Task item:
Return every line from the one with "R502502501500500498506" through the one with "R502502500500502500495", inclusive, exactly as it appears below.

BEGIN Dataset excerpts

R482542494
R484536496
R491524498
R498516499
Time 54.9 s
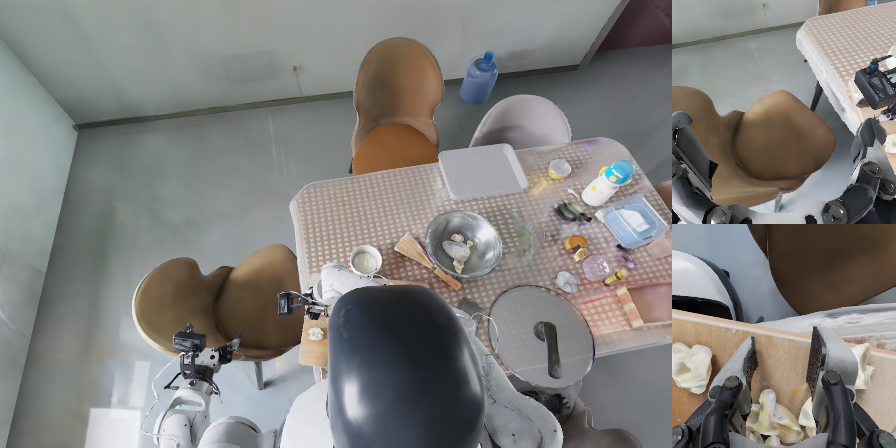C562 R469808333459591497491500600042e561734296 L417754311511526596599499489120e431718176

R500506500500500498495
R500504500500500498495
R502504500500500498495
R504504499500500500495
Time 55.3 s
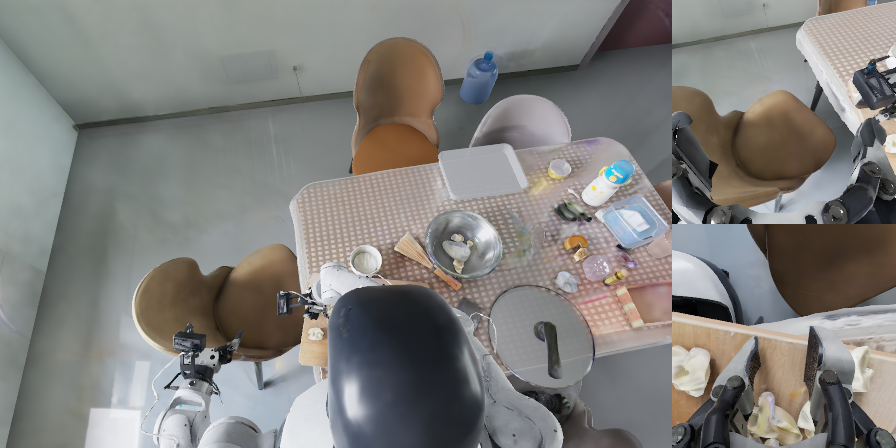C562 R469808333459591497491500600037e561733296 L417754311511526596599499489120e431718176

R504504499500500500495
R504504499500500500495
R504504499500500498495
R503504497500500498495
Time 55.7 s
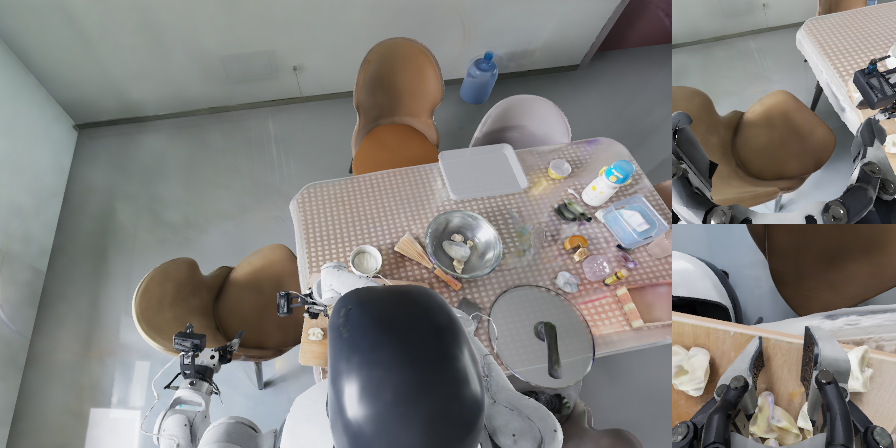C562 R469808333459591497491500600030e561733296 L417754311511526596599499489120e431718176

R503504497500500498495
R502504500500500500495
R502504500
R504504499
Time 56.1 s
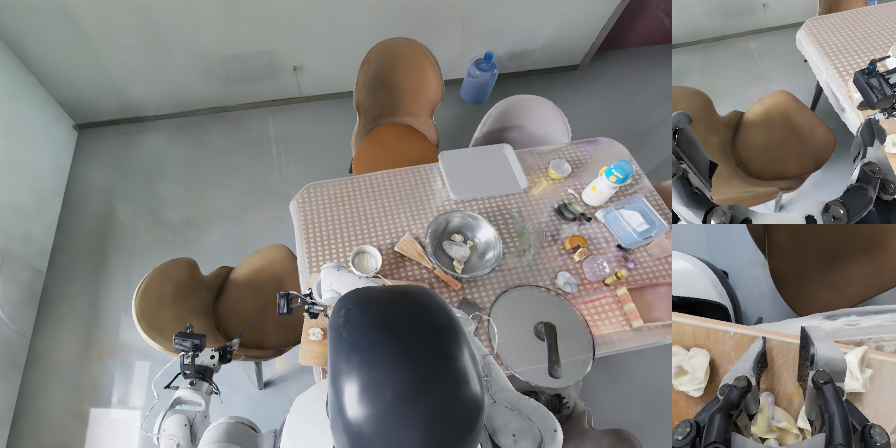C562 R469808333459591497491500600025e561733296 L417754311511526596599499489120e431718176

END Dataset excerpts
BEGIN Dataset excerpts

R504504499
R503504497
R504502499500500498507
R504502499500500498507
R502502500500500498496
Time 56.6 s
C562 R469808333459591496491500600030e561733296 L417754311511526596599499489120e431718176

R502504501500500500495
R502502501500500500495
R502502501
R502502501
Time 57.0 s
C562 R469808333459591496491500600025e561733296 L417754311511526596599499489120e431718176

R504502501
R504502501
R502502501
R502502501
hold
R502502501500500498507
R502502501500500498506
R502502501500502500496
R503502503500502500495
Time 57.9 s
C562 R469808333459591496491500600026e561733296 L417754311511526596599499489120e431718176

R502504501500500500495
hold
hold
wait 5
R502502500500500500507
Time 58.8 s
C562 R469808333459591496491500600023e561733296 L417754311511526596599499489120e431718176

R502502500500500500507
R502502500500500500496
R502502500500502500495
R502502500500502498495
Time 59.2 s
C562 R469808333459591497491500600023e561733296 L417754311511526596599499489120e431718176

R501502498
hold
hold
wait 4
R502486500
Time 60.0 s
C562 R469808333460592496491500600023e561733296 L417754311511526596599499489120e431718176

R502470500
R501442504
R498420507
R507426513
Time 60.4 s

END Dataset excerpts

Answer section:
R502502501500500498506
R502502501500502500496
R503502503500502500495
Time 57.9 s
C562 R469808333459591496491500600026e561733296 L417754311511526596599499489120e431718176

R502504501500500500495
hold
hold
wait 5
R502502500500500500507
Time 58.8 s
C562 R469808333459591496491500600023e561733296 L417754311511526596599499489120e431718176

R502502500500500500507
R502502500500500500496
R502502500500502500495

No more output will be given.